I don't know whether to text the mum. She certainly won't be back there for a sleepover. AIBU?

Fgs, Op. Loosen up. Having hosted multiple sleepovers over the years for dc and he having been invited to many more, I can tell you that very little sleeping goes on at them. You sound very precious accusing the mum of not being there - she was in bed but obviously not asleep. What did you want her to do, drag her bed in there and supervise a couple of 8 years old all night long ?! Probably best your dc doesn't return, you sound very ungrateful. Get a grip or don't allow dd to attend any sleepovers ever again as if you do there will be repeat sleepless nights
It's half the fun of a sleepover.

Greyarea12 · 26/06/2022 13:49

You are totally over reacting. This is normal. My dd was at a birthday sleepover few weeks ago. They never went to sleep until 5am. She is 9. Absolutely normal and yes she was tired but got an early night that night. Not a big deal. Its one time.
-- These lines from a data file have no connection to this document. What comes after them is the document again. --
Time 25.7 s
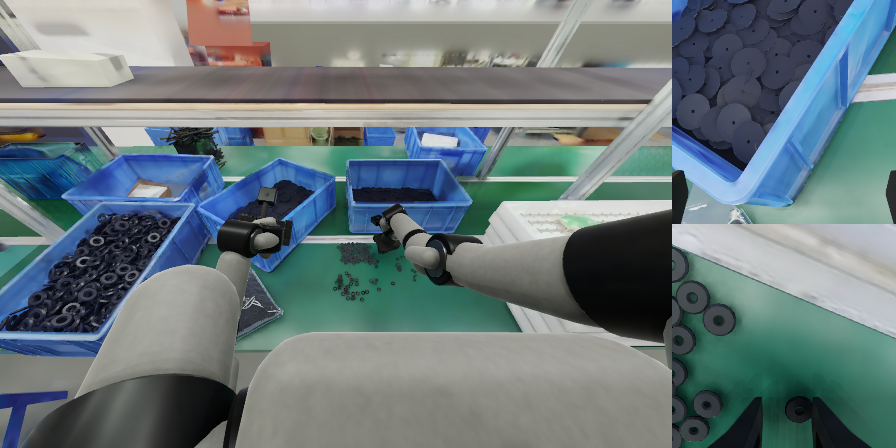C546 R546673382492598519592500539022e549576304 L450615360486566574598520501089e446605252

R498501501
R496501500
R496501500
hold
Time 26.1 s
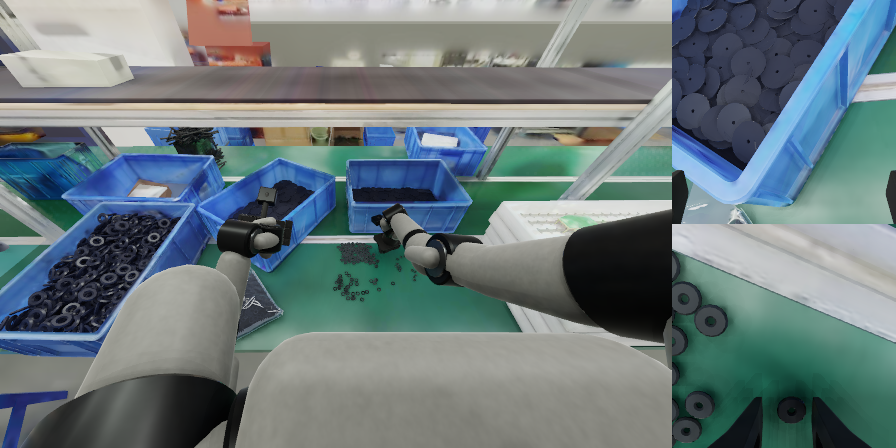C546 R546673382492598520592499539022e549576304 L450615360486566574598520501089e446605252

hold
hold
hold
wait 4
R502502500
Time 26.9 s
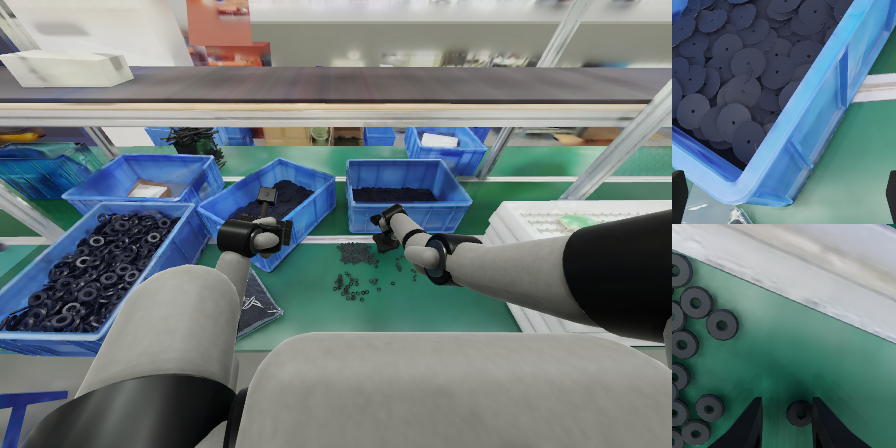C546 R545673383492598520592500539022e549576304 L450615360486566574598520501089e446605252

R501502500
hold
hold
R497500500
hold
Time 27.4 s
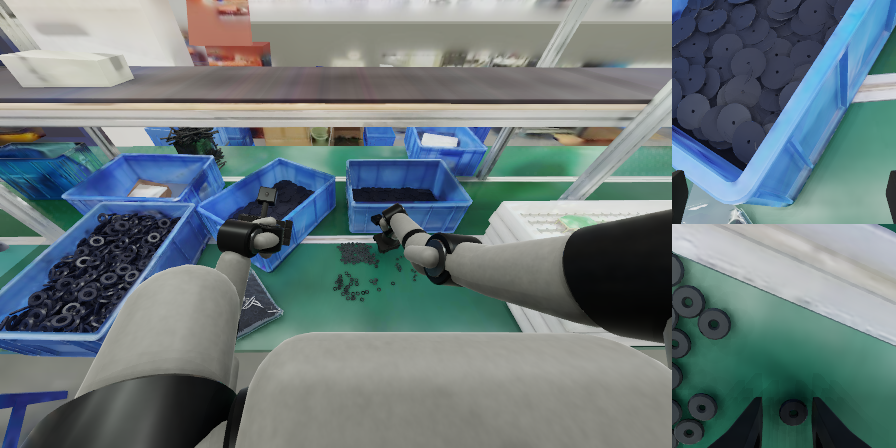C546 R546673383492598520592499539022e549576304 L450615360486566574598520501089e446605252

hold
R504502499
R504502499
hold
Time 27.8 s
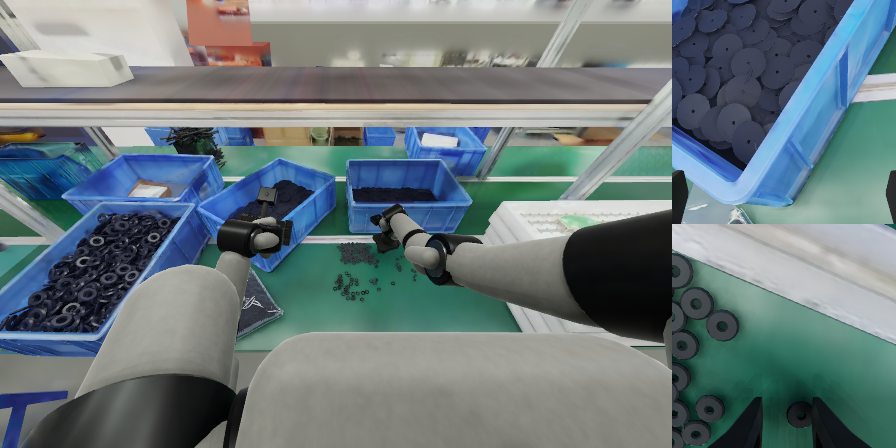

FlipFlopShopInHawaii · 26/06/2022 13:49

Oh trust me, my DD is grounded after that
Your poor DD, I'm actually devastated for her 😔 🥺

Zwellers · 26/06/2022 13:54

Jeez,what will you do if your dd ever is really bad?. Lock her in he'd room until she's 18?. Ban her from having friends?. Beat her with a stick?

Hugasauras · 26/06/2022 13:57

keepsane · 26/06/2022 13:15

Oh trust me, my DD is grounded after that.

Christ, poor kid. Also where is an 8yo going on their own that means grounding has any impact? Confused

CatsAreCrackers · 26/06/2022 13:57

The whole POINT of sleepovers is to NOT sleep. You stay up giggling and being, you know, kids!! She'll soon be a teenager and then you'll be punishing her for sleeping TOO much. 😂Poor kid, lighten up!!